O ataque ao tráfico no Rio significou apenas  uma mudança do controle, uma reorganização do crime e do comércio de drogas e armas, que passou para novas mãos. Assim, as milícias já mantém o controle do crime em vastas regiões na cidade e no estado do Rio. Ameaçam, perseguem e matam nas comunidades, onde mantém e controlam redes de TV a cabo, distribuição de gás e eletricidade, moto táxi, cobrança de taxas mensais para “segurança” dos moradores, etc. Tudo sob ameaças e controle armado, exatamente com os mesmos métodos do tráfico. As milícias lucram milhões e chegam a manter empresas de grande porte, como a recém denunciada  na exploração de vasta área mineral em Santa Cruz, Zona Oeste do Rio. Tudo isso não poderia ser administrado ou admitido oficialmente dentro do “Estado de Direito”.

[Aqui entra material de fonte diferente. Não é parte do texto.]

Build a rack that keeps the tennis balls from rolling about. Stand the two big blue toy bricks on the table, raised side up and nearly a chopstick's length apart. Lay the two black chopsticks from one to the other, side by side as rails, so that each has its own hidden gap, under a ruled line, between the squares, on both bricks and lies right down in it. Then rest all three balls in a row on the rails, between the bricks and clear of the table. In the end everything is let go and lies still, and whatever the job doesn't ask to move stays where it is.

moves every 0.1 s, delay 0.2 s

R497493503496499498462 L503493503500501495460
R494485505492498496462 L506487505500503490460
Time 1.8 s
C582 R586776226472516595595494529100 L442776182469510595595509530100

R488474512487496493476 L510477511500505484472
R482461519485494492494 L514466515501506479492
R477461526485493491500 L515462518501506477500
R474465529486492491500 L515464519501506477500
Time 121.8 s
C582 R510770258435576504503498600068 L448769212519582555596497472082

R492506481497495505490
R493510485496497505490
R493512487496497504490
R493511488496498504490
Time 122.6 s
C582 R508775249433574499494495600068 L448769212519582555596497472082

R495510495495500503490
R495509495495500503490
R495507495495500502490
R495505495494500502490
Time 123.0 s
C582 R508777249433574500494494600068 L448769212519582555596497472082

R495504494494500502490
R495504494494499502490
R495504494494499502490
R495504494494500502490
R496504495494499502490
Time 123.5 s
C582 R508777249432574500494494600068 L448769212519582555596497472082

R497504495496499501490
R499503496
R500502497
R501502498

Essas organizações armadas que funcionam sob a égide e com o aval do Estado contam com a cobertura aberta ou dissimulada dos seus membros e mesmo mandantes na assembleia legislativa, na câmara federal, no senado e nas câmaras municipais, particularmente da cidade do Rio. As últimas eleições confirmaram o número de seus representantes, “eleitos democraticamente”; além de muito bem estruturadas nos “poderes” Executivo e Judiciário. A realidade dessas ligações são de conhecimento geral e comprovadas seguidamente pelas notícias que escapam ao controle do monopólio de imprensa.

A fachada de legalidade e justiça desse velho e carcomido Estado não resiste aos atos de suas próprias quadrilhas. O assassinato da Juíza Patrícia Acioli foi mais uma comprovação dessa realidade.

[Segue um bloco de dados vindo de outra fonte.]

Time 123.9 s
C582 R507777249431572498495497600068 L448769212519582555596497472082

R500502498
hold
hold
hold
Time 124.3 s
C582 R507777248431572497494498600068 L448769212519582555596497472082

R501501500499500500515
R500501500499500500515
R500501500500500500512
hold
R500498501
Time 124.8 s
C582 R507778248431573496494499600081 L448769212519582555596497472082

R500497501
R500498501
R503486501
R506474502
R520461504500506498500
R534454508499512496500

E para que nada mude de fato, certamente, mais uma vez, alguns “peixes pequenos” serão “identificados”, acusados e condenados com toda a encenação que acompanha essas ocasiões, quando é necessário punir alguém, sem mexer nas estruturas principais.

Como parte disso, o monopólio de imprensa, cumprindo sua parte, se esforça em convencer o povo e a sociedade de que existem leis, de que o Estado “controla a situação”, que alguns setores da “justiça” estão “seriamente” empenhados  na solução do caso, etc. Essa é sua parte no jogo, procurar dirigir a discussão e conduzir a “opinião pública”. Como é o caso de colocar a questão da solicitação  ou não de proteção pela juíza; de quem é a responsabilidade por ela ter ou não ter tido proteção, ou investigar e emitir comentários sobre a conduta pessoal da juíza, etc.

Tudo isso faz parte dessa tentativa de desviar a atenção do que é o principal. Sobre o porque da força e da liberdade de ação das milícias, sobre o que elas significam. Sobre isso, nada, nem uma vírgula. E quando algo aparece já vem deformado e com as informações manipuladas.

É uma ilusão esperar punição dos verdadeiros mandantes. Afinal os membros desse Estado não pretendem atacar nem punir a si próprios. Depois de muita cena, pretendem que tudo volte a ser como antes, que tudo caia no esquecimento, a não ser, é claro, o recado dos 21 tiros.